We recommend that you check member eligibility each and every time a member presents for services, as member eligibility can fluctuate. Changes in health status such as certain medical conditions may also cause changes in plan eligibility and coverage status.
You can easily verify member eligibility by accessing the Provider Portal or through an eligible Electronic Data Interchange (EDI) clearinghouse.
Member ID Card
The CareSource® Dual Advantage™ (HMO SNP) ID cards display member copays for office visits. The member ID number must be included when billing for services to avoid claim rejection.
When you check eligibility on the Provider Portal, you can also determine if a member has granted consent to share sensitive health information (SHI). SHI is a subset of protected health information (PHI) which may require consent from the individual in order to be shared with others.

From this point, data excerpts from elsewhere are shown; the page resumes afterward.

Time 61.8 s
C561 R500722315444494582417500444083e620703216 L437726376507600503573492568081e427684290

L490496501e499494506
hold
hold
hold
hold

When a member has a sensitive health diagnosis (e.g., treatment for drug/alcohol use, genetic testing, HIV/AIDS, mental health or sexually transmitted diseases), you should verify if the patient has granted consent to share health information. On the Provider Portal, a message displays on the Member Eligibility page if the member has not consented to sharing sensitive health information.
Please encourage CareSource members who have not consented to complete the Member Consent/HIPAA Authorization Form (coming soon) so that all providers involved in their care can effectively coordinate their care. This form is located on the member Forms page.
The Member Consent/HIPAA Authorization Form can also be used to designate a person to speak on the member’s behalf. This designated representative can be a relative, a friend, a physician, an attorney or some other person that the member specifies.